Cryptographic algorithms supervise the specific
information on security requirements such as data
authentication but not encryption, data confidentiality
and data integrity. The function of authentication
services is to assure recipient that the message is
from the source it claims to be. The data integrity
assures that information and programs are changed
only in a specified and authorized manner. The date
confidentiality assures that the private or confidential
information is not made available to unauthorized
individual.
A cryptographic hash function should be highly
sensitive to the smallest change in the input message.

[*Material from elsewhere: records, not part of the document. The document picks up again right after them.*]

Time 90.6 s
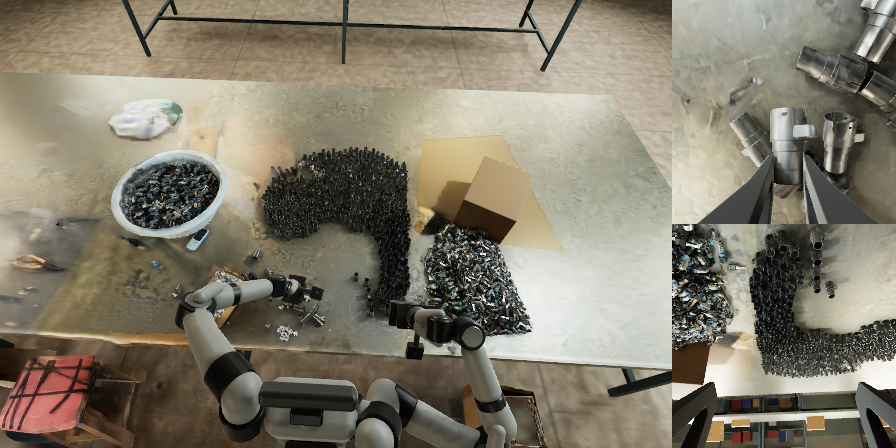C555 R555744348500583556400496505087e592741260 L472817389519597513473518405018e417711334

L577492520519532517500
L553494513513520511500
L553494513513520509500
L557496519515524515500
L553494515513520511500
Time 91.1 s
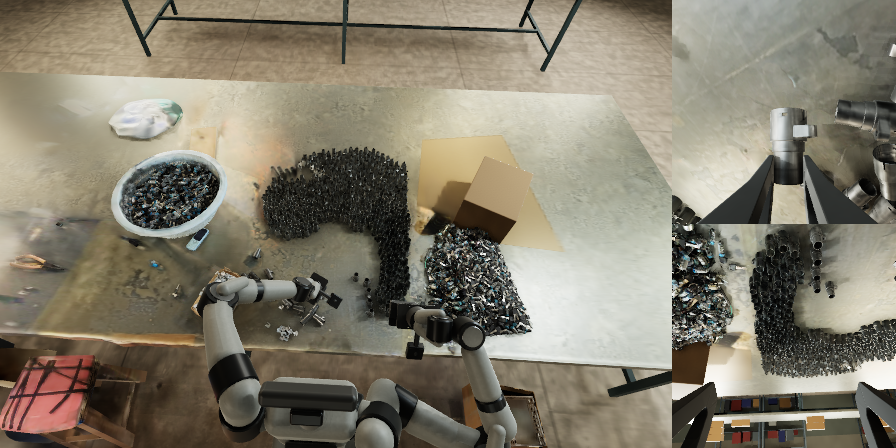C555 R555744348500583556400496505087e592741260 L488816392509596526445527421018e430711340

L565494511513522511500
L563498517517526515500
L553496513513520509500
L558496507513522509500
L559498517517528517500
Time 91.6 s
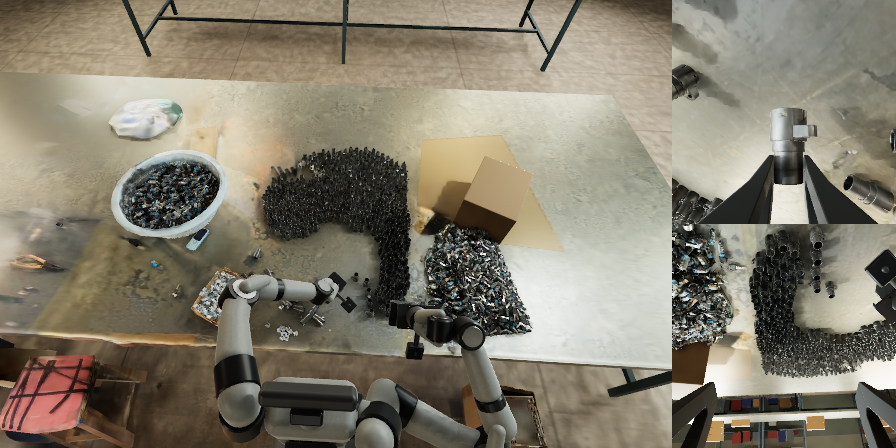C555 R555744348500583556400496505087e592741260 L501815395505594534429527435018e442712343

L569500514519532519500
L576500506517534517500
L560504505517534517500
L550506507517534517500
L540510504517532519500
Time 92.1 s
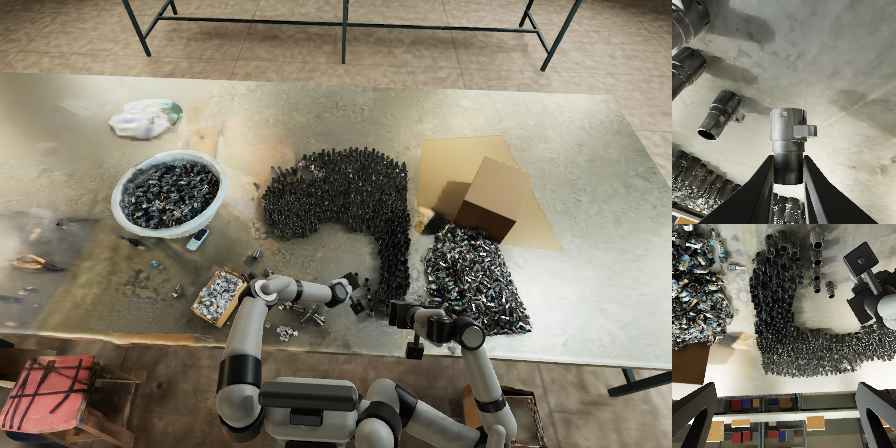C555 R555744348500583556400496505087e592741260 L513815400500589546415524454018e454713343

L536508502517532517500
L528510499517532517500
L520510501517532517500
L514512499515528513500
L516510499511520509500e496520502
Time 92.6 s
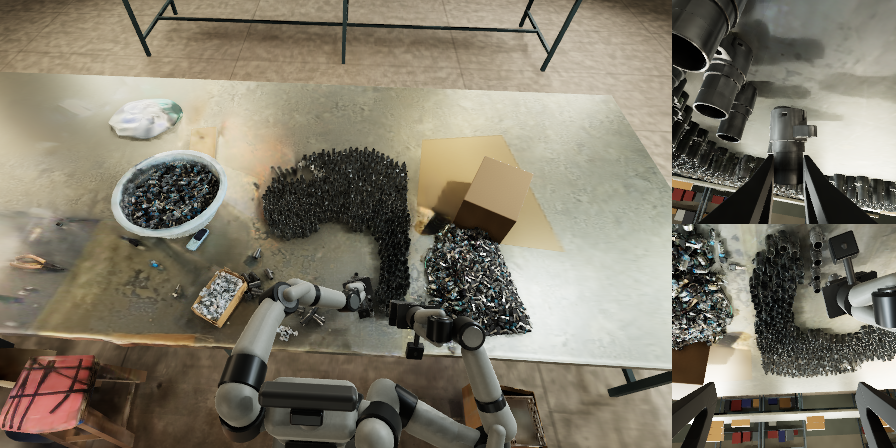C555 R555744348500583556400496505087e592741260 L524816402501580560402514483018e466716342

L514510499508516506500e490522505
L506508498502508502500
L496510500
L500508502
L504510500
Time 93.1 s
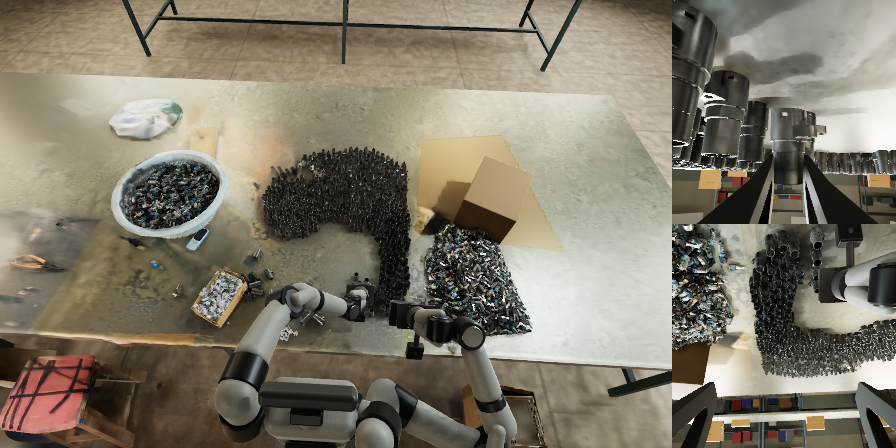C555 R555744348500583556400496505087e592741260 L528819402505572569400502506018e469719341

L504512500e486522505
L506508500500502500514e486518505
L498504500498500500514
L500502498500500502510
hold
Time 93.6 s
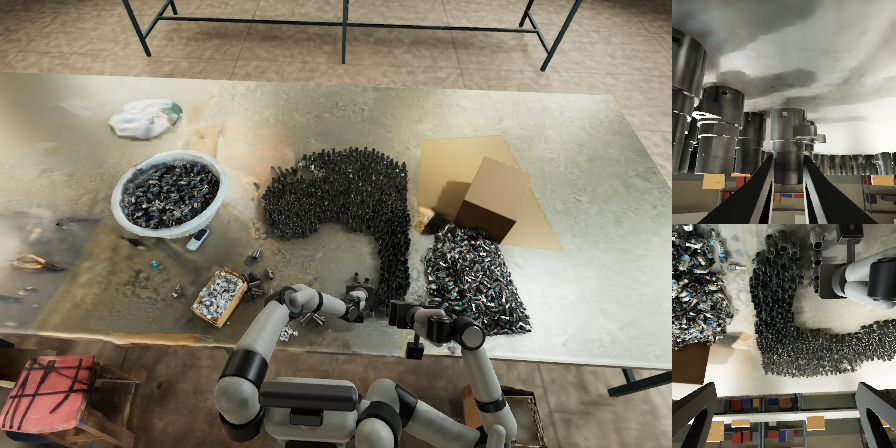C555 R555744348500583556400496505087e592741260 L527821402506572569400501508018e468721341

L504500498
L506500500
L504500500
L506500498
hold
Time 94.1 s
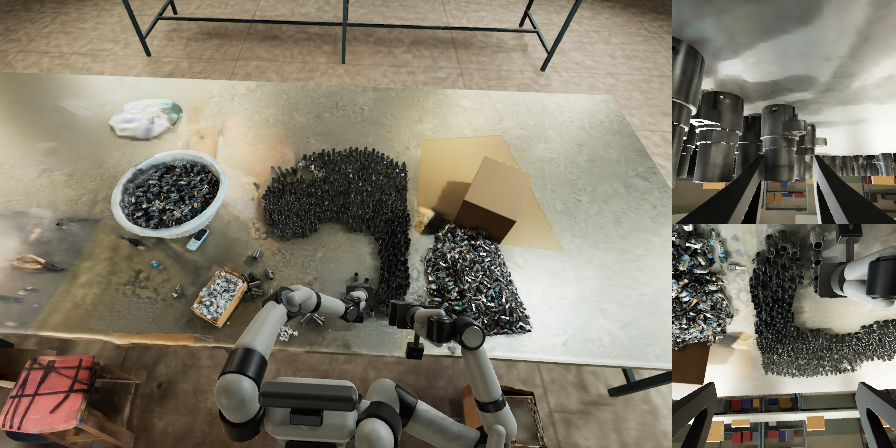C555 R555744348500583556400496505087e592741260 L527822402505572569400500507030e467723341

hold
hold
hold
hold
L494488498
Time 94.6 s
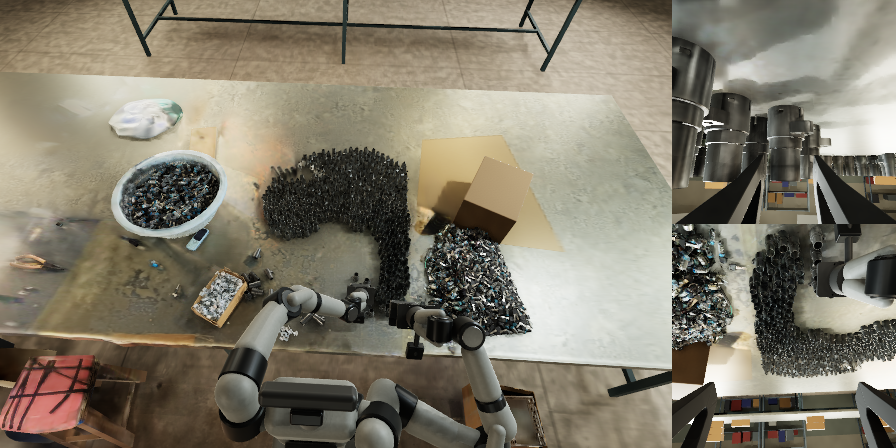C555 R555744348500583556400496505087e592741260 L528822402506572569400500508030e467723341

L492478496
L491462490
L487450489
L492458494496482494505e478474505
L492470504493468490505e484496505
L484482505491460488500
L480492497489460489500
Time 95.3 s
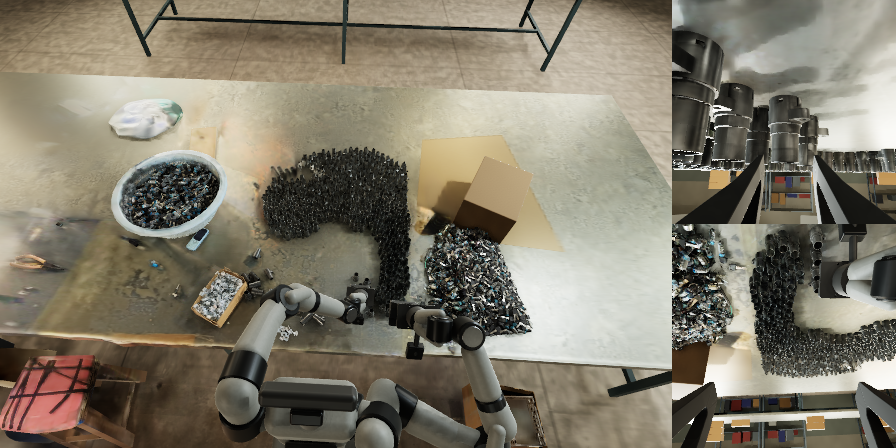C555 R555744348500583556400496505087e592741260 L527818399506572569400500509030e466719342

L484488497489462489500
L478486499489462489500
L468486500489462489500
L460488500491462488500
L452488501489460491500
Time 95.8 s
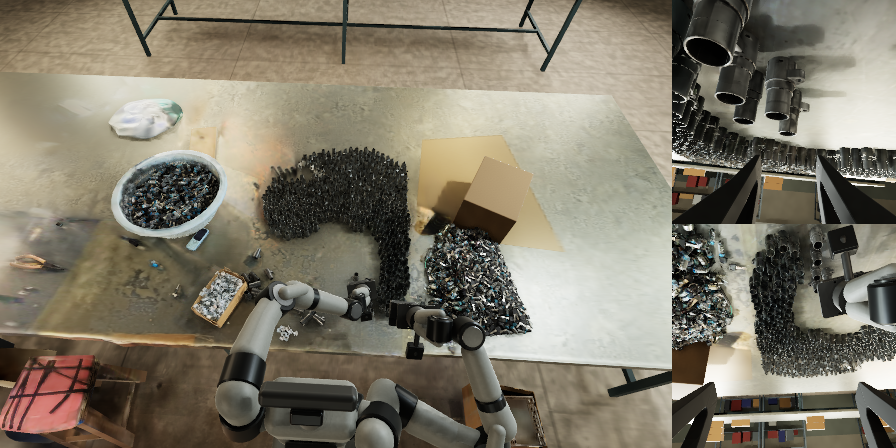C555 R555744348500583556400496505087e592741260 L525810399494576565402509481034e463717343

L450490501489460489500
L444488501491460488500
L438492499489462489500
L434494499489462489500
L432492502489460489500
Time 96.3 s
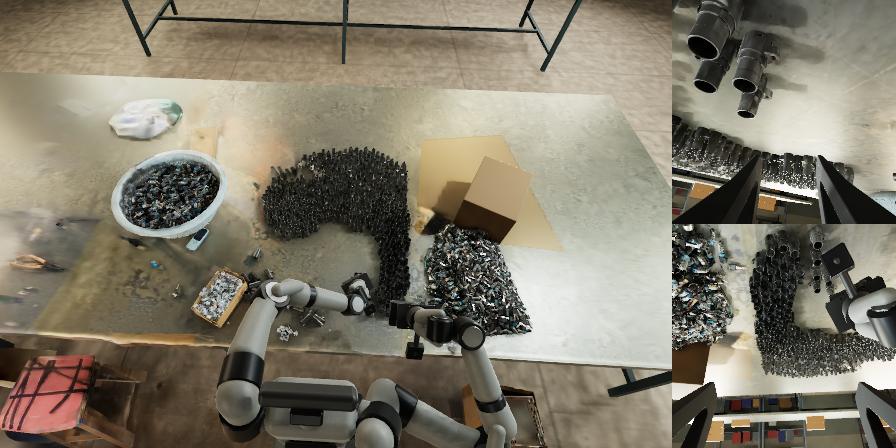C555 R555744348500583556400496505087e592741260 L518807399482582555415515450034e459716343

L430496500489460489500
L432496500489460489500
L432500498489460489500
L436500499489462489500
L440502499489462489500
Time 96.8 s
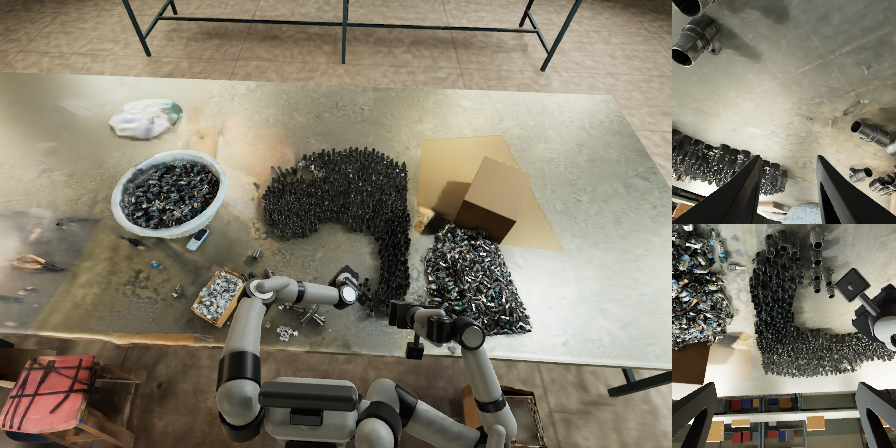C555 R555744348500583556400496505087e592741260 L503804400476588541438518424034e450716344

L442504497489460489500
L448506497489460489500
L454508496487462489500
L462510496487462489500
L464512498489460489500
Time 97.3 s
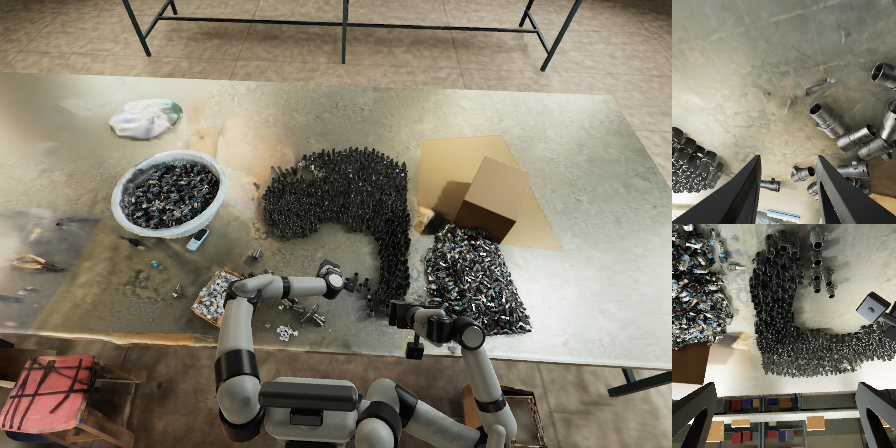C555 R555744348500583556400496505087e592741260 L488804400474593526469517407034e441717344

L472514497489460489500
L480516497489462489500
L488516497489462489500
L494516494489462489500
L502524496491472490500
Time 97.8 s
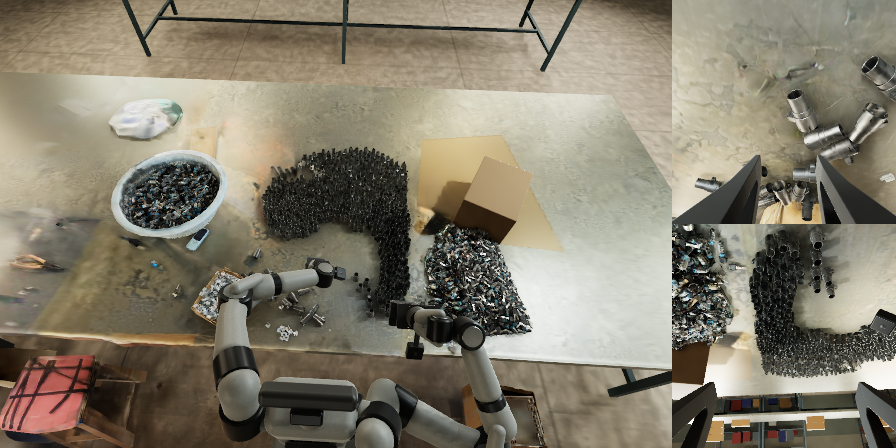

A small change in single digit in the input message
should produce a large change in the output hash
value of the message. The message can be a plaintext
file, a soft ware, or executable program.
SHA is also called “Message Digest” or
“Fingerprint” because it is the condensed
representation of electronic data and are easy to
generate for a given file. The hash algorithms are
typically composed of a compression function that
operates on fixed-length pieces of the input and the
process is repeated until all the input blocks are
consumed. SHA-3 posses the following important
and stringent security properties:
Collision resistance: Computationally unviable to
produce two messages with same message digest.
Pre-image resistance: Impossible to recreate a
message from a given message digest.
This project work presents an efficient design and
implementation of keccak SHA-3 standard by
dividing the basic architecture [Fig. 2] in to smaller
modules that exactly reflects the sponge construction
[Fig.1] from which algorithm can be easily generated.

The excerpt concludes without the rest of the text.